In a scenario the team calls “war-driving“ the researchers drove by a Weizmann Institute building at night, and, from a distance of 70 meters, caused lamps to blink on and off. In a second scenario, called “war-flying”, the team used an airborne drone to hijack an IoT network inside a Beer Sheva office building - ironically, one that is home to some of Israel’s best-known cyber security companies. In this case, a hovering radio transmitter successfully took over lamps from a starting distance of 350 meters, a graphic demonstration of how vulnerable such devices are to outside hackers.

The research performed by Prof. Shamir’s team reveals, on a small scale, the potentially catastrophic vulnerability of IoT networks. With billions of IoT devices expected to be installed within the next few years—particularly in densely populated cities—a worm uploaded to a single bulb has the potential to spread explosively over large areas in a kind of nuclear chain reaction, provided that the density of compatible IoT devices exceeds a certain critical mass. By taking control of such networks, cyber criminals could turn all the city lights on or off, permanently disable them, or exploit them in a massive denial-of-service attack against WiFi communication. From crashing specific websites to compromising communication systems to disabling networks that are vital to national security, the implications are enormous.

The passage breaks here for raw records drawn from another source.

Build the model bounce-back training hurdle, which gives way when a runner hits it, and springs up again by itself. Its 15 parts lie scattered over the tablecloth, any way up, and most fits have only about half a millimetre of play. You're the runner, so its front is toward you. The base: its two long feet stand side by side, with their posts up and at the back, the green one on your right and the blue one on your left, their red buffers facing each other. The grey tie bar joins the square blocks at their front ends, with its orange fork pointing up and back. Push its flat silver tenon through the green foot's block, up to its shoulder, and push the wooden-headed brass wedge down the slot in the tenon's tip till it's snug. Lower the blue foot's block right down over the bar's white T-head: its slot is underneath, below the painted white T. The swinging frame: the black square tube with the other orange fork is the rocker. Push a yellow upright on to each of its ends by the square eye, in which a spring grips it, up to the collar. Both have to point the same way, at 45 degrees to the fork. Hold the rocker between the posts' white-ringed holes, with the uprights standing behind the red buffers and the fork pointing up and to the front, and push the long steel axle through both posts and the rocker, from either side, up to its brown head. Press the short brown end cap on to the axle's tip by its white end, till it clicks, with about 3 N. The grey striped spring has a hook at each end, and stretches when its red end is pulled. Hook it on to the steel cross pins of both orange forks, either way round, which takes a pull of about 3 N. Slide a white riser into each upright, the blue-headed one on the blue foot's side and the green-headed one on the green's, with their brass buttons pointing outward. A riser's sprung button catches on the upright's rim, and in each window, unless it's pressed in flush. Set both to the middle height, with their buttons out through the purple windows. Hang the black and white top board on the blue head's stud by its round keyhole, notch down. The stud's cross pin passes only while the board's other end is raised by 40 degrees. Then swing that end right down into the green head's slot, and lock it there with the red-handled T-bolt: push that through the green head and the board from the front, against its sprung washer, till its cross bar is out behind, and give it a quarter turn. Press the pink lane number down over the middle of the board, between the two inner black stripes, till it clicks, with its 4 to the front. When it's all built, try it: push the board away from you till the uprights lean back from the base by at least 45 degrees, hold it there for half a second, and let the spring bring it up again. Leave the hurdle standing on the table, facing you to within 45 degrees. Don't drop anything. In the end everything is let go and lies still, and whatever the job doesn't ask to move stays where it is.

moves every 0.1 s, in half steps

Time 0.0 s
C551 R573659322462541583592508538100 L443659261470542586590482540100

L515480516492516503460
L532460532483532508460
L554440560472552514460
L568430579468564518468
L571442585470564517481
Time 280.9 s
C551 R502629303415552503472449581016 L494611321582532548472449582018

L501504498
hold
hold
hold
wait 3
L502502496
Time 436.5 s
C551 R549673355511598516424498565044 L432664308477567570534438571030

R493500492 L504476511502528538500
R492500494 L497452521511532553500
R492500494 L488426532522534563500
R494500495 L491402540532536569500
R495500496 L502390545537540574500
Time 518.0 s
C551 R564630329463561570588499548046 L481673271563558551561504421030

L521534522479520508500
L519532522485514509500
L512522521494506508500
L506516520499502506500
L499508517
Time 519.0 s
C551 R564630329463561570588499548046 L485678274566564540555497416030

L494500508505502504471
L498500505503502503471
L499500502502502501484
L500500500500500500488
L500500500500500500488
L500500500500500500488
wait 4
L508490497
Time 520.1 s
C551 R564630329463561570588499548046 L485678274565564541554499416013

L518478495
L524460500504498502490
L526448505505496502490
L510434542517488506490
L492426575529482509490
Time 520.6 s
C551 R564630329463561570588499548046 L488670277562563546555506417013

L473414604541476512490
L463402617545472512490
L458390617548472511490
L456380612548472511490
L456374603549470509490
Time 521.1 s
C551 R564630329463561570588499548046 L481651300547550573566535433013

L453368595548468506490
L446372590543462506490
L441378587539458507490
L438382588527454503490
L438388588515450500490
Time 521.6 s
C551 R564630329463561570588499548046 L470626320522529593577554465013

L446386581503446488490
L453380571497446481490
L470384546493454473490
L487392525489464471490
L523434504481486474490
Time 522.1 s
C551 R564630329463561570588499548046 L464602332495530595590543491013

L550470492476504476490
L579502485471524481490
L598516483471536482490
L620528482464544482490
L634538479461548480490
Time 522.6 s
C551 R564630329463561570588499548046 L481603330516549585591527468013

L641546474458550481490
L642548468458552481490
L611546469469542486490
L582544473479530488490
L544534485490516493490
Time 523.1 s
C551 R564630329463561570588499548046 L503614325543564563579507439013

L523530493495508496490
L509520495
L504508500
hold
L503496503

According to Ronen, the study reveals a systemic flaw in the way new cyber-security protocols are produced and disseminated. “ZigBee was designed by an alliance of international corporations, and standardized as part of a closed process that does not solicit input from outside security experts,” he says. “In the future, security protocols should be developed in a more open environment so that professionals can weigh in, and fix vulnerabilities before they find their way into consumer products.”

http://www.nytimes.com/2016/11/03/technology/why-light-bulbs-may-be-the-next-hacker-target.html?_r=0

 

Prof. Adi Shamir is funded by the Microsoft Corporation. He is the incumbent of the Paul & Marlene Borman Professorial Chair of Applied Mathematics.